- Genre: Religious television program
- Directed by: Graham Johnston
- Presented by: Pete Owen-Jones
- Composer: Paul Pritchard
- Country of origin: United Kingdom
- Original language: English
- No. of series: 1
- No. of episodes: 3

Production
- Executive producer: Jean-Claude Bragard
- Producer: Graham Johnston
- Editor: Steve Stevenson
- Camera setup: Graham Johnston
- Running time: 60 minutes
- Production company: BBC Television

Original release
- Network: BBC Two
- Release: 4 January – 18 January 2008

Related
- The Lost Gospels; Around the World in 80 Faiths;

= Extreme Pilgrim =

Extreme Pilgrim is a British television series, first broadcast by the BBC in January 2008. The series is presented by the Anglican vicar, Pete Owen-Jones, who researches and attempts to practice a variety of the world's methods of enlightenment and spirituality, which he opines has been lost by those in the West.

==Episode list==
The series was presented in three episodes:

===Episode One: "China: the Mountain"===
The first episode in the series sees Peter travelling to the Shaolin Monastery of Henan Province, central China.

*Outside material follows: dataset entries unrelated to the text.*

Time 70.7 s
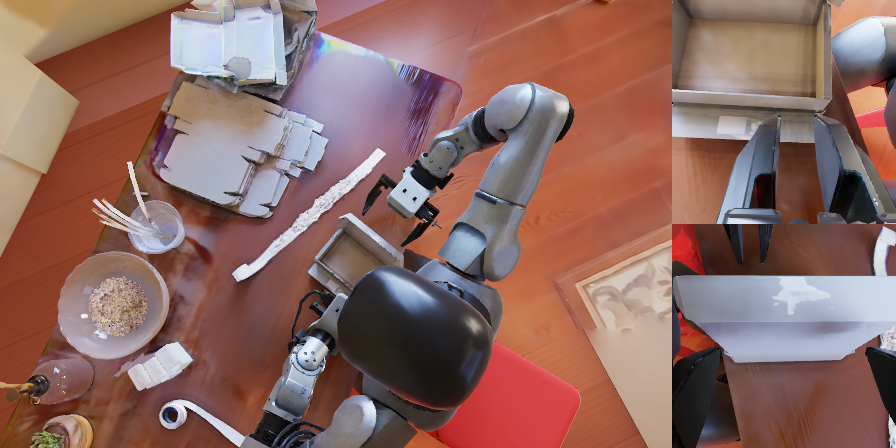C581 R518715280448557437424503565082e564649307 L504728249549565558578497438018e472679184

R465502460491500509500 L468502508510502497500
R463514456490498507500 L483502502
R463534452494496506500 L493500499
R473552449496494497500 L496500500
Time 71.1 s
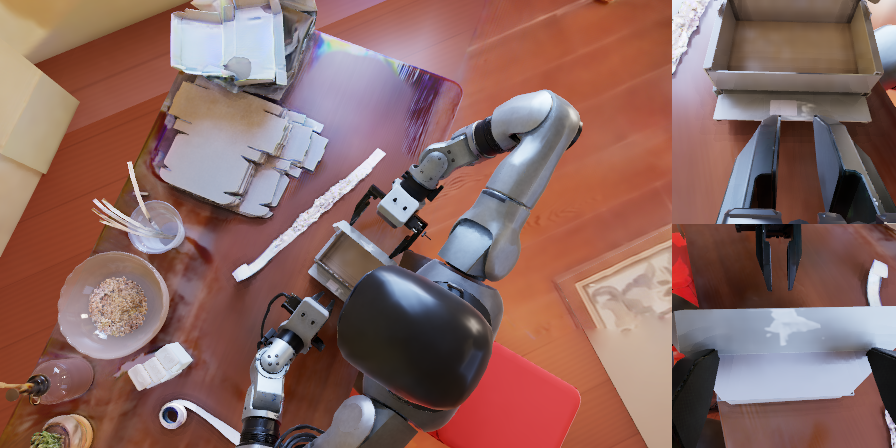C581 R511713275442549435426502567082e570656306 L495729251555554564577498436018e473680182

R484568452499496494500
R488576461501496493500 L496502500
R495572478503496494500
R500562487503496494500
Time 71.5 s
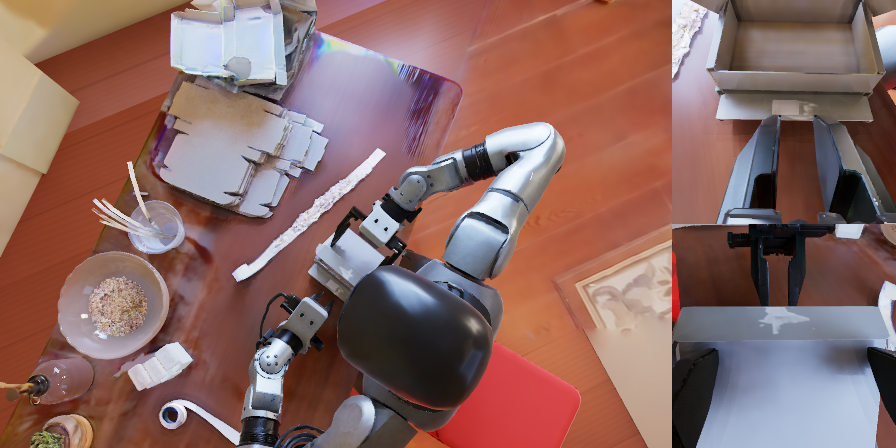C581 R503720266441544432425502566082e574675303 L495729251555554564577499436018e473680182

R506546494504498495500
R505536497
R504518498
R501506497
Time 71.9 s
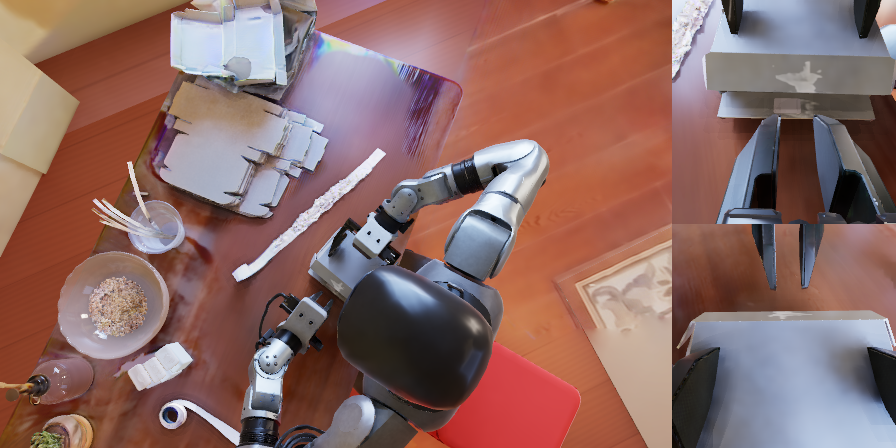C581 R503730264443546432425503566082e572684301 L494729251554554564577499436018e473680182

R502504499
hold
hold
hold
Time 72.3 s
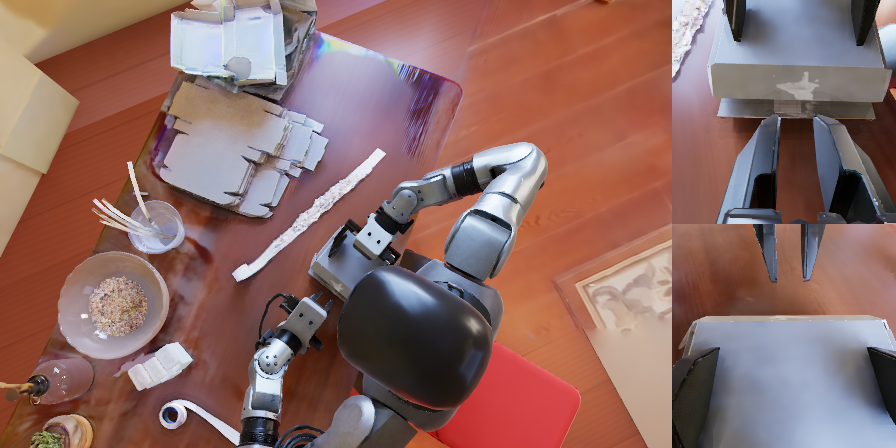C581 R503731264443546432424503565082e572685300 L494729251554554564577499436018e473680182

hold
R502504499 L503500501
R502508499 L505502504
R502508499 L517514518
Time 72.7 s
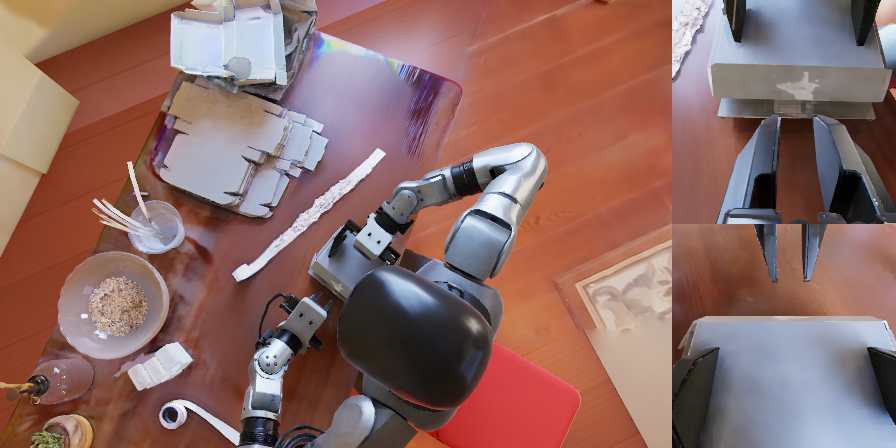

The Shaolin Monastery, the ancestral home of all martial arts, and considered to be the most physically demanding phase of Peter's search as he looks into the teachings of the Indian Buddhist, Bodhidharma.

Once there, he is introduced to meditation and follows a "punishing" regime of physical exercise. After becoming disenchanted with what he sees as a "branding" of life at the monastery and an inability to achieve the levels of meditation required, he travels to a mountain temple located in Sangwan. After some time, he manages to feel the stillness of mind he requires through breathing and movement and concludes that he has attained a level of Zen.

===Episode Two: "India: the River"===
The second episode is located in Allahabad, India and follows Peter's time with the wandering Sadhu holy men who see themselves as mediums between the Gods and humanity. Whilst there, Peter looks into the Hindu pilgrimage named the Kumbh Mela, which draws people from all over India to the River Ganges.

Once there, Peter attempts to search out a guru who will show the way of the Sadhus. After the festival, Peter travels to Haridwar to learn more about the Hindu faith and its gods. From there, he travels north and into the foothills of the Himalayas to a village where he is to live on the outskirts of a cave to seek solitude.

===Episode Three: "Egypt: the Desert"===
The third and final episode is set in Egypt and looks to gain insight into the teachings of St Anthony of the Desert, the Desert Fathers, and the Hermit lifestyle. He visits Coma, the birthplace of Anthony, and the church where he spent 20 years in relative solitude. From there he travels into the desert with a group of Bedouin camel herders to trace Anthony's steps to the site where he established the Monastery of Saint Anthony.

After a stay with the Coptic monks at the monastery, Peter goes into one of the hermit caves where St Anthony spent his final 43 years. Under the stewardship of an Australian Coptic hermit, Father Lazarus El Anthony, he is introduced into one of the caves and goes on to spend 21 days there in solitude.